Strategy consultants McKinsey have suggested that companies which succeed in re-inventing themselves are those that invest more boldly and more broadly than less well performing counterparts. It found more than twice as many leading companies closely tie together their digital and corporate strategies than don’t. What’s more, winners tend to respond to digitalisation by changing their corporate strategies significantly, so that digitalisation is central to the company ethos, rather than simply a standalone project.
Mckinsey's findings are likely to be of interest to the asset finance industry, in which a clear divide has opened up between 'traditional' companies who may have dipped a toe in the water but have not fully taken the plunge into digitalisation, and those who describe themselves as ‘progressive’, with a commitment to digital working throughout.

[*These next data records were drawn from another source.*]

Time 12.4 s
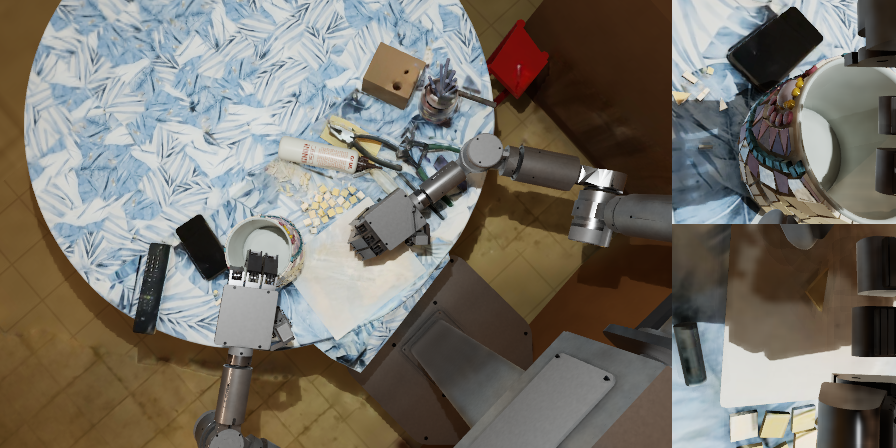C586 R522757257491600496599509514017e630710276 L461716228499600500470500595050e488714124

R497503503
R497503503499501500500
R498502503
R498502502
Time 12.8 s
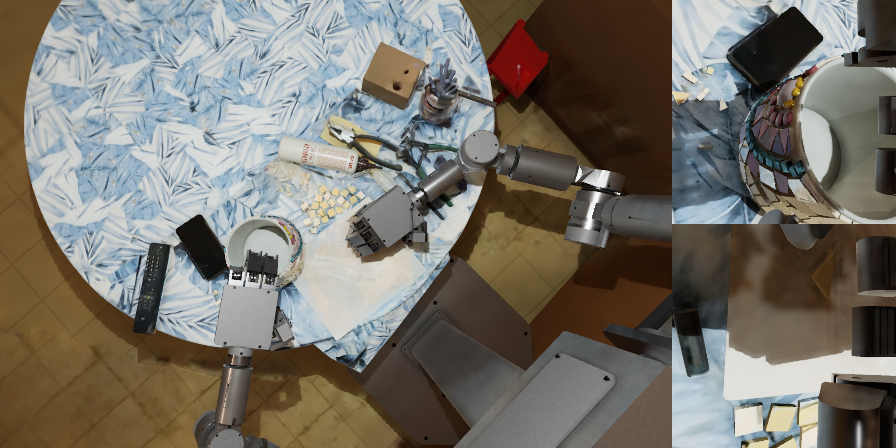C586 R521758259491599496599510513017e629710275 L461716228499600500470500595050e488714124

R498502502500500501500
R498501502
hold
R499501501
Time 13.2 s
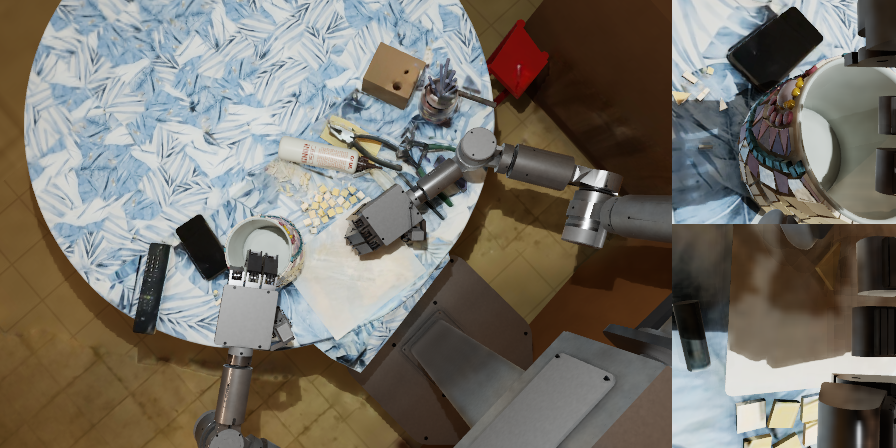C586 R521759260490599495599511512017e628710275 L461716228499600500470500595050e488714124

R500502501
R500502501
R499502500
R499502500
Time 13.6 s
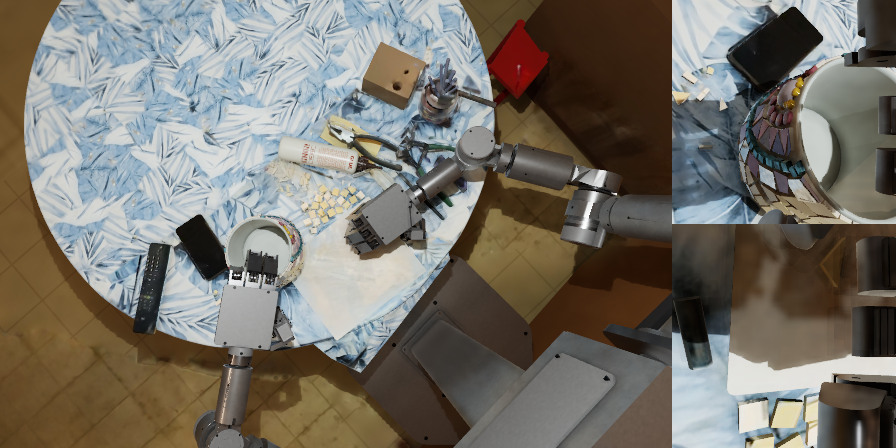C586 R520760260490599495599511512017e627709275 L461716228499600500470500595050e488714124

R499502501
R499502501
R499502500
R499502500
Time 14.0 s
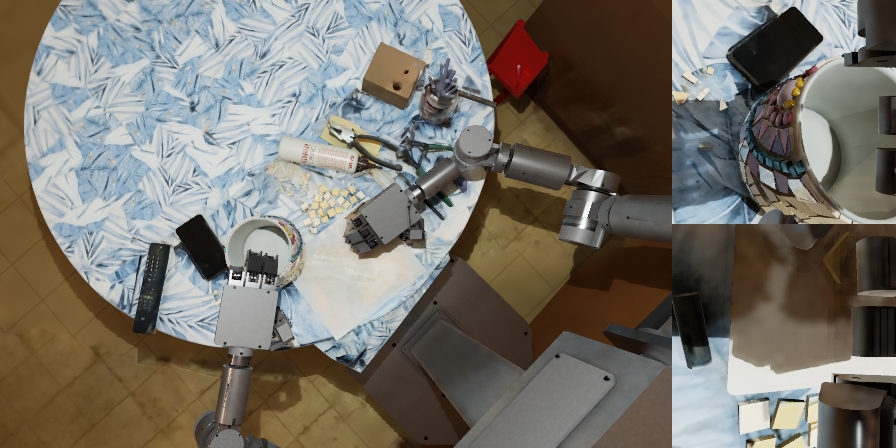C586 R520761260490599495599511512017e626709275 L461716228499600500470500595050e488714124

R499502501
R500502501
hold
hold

This divide was studied by Alfa in their latest Digital Directions Research report which found that while 92.5% of progressive asset finance companies agree their organisation has a clearly defined coherent digital strategy that is aligned with the overall corporate objectives, only half (50%) of traditional companies can say the same.

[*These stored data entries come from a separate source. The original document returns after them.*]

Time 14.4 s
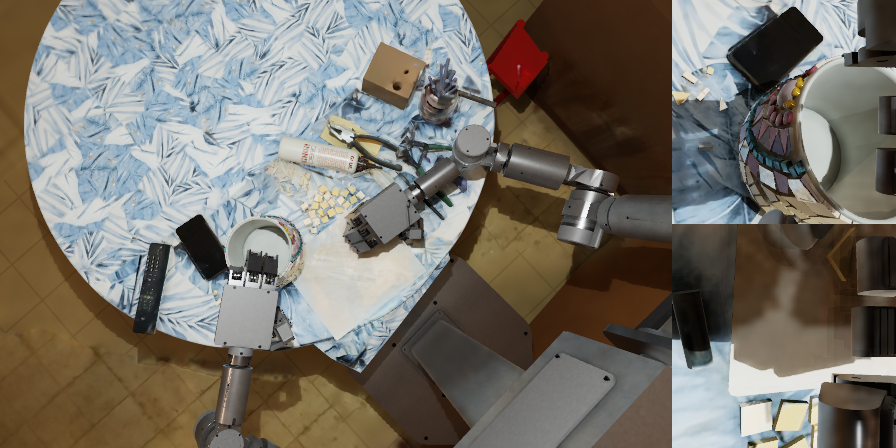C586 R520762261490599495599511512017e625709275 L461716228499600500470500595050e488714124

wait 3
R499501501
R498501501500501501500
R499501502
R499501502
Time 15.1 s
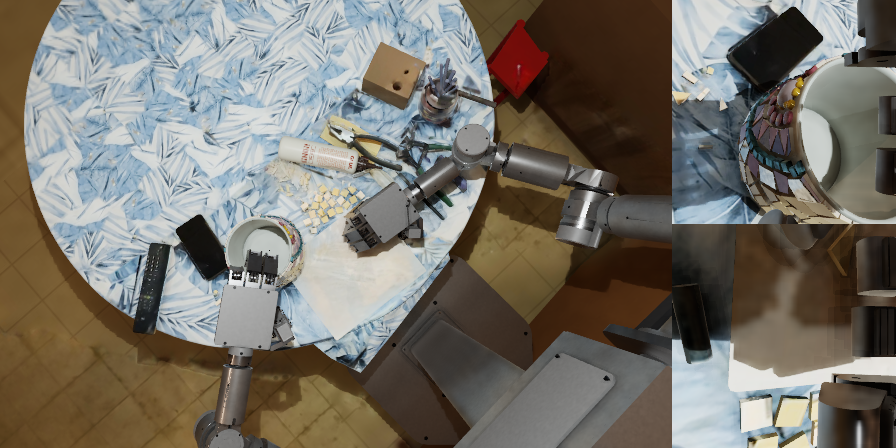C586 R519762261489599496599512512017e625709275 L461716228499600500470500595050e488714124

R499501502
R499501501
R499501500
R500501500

The majority of respondents to Alfa’s survey agreed that a major challenge is the need to recruit staff with different skills to take them on their digital journey.

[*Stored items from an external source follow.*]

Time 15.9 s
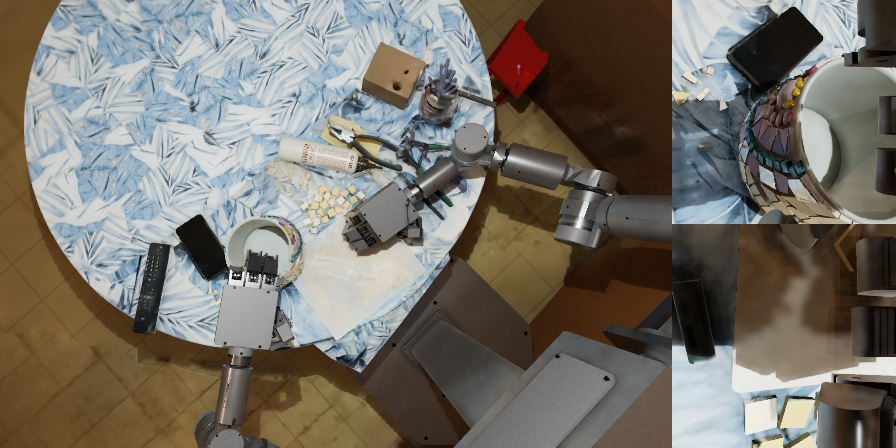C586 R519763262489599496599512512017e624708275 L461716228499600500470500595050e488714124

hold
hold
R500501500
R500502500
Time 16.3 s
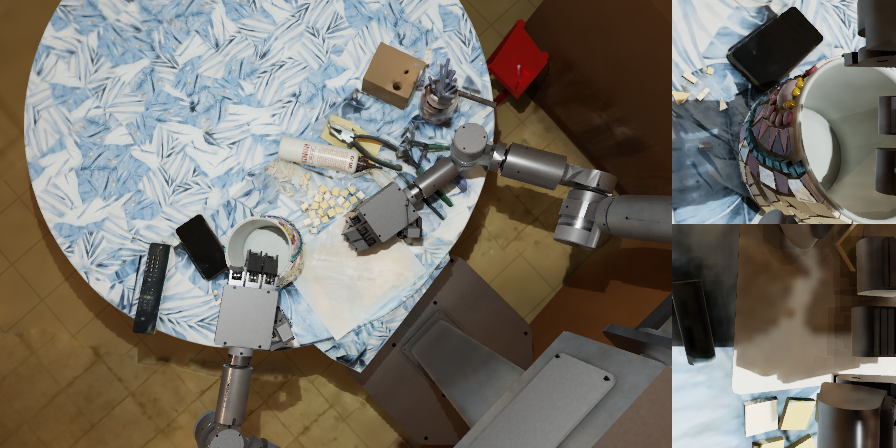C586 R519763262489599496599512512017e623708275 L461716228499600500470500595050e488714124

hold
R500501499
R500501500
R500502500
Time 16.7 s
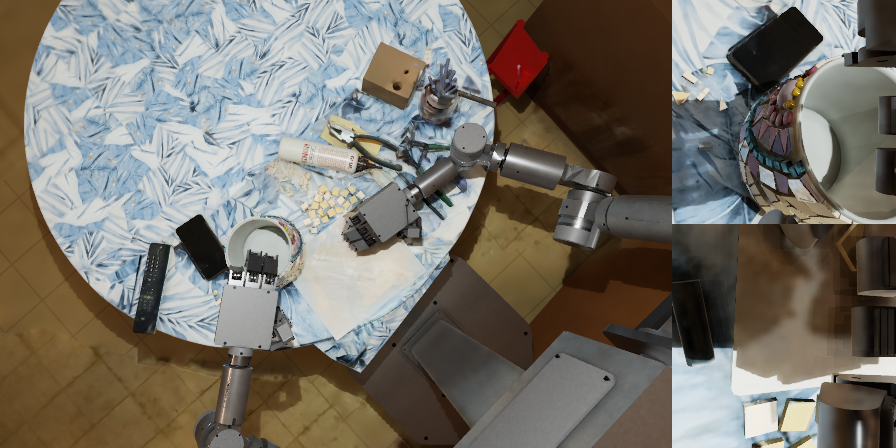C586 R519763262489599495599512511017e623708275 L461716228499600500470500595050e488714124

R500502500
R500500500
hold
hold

The majority of respondents to Alfa’s survey agreed that a major challenge is the need to recruit staff with different skills to take them on their digital journey. Both progressive and traditional companies indicated that they had done this. The fleet sector has taken the lead (100% looking for specific expertise), demonstrating its strong commitment to adopting digital solutions wherever possible, ahead of equipment (64%) and retail (87%).
However, none of the respondents have found it an easy process, with 44% finding it ‘hard’ and 30% ‘very hard’ to recruit staff with the new skills needed.
Andy Follows, Managing Director of Aquilae, a former CEO of Tesla Financial Services, and one of the interviewees for the research, did not mince his words when he said, ‘The change of pace today is cruel.There are a large number of people in the workforce who are finding themselves displaced – too old to be digital natives and too young for retirement. Closing the subsequent skills gap is the big issue facing our industry and must be addressed holistically.’
Finding people with critical technical skills for a specific project is part of what’s needed and Alfa’s research showed that can be challenging as asset finance companies are competing head on with a host of other employers looking for tech talent.
That’s only a part of the story, though. Companies need to think much more broadly, about how they foster an environment that encourages innovation and supports them to find ways to make digitalisation work for them.
This can include looking for third party providers or partners they can work with. BMW Group Financial Services, for instance, has run innovation lab workshops in both the UK and US, challenging young startup operations to find new ways to use technology. In the US, this saw blockchain startup Bloom working on a solution to streamline auto customers’ journey and lending experience.
Bloom uses public-private key encryption underpinning blockchain technology to verify customer identity and to attest to the accuracy of credit history without storing raw customer data on the servers. This means individuals can secure their data on their local device and apply for credit without exposing that data to risk, which Bloom says will provide a faster and easier-to-use onboarding experience.
Such initiatives bring in a fresh perspective from outside to focus on processes. But there is also in-house expertise to be mined, by finding ways to encourage those inside the organisation to become innovative.
However, retraining and refocusing existing staff takes time. Alfa’s research also highlighted that many companies are overlooking a critical resource. They asked if finding technology partners in the sector can help bridge the skills gap instead, but only 34% of respondents reported that they had adopted this approach. That means two-thirds are failing to look at a readily-available source of critical skills.
Steve Taplin, Alfa’s Chief Digital Officer explains: ‘Digitalisation is about creating an ecosystem around the company. IT partners can help the process of digitalisation by highlighting the possibilities for innovation and helping to build end-to-end solutions across all of their current processes and products.’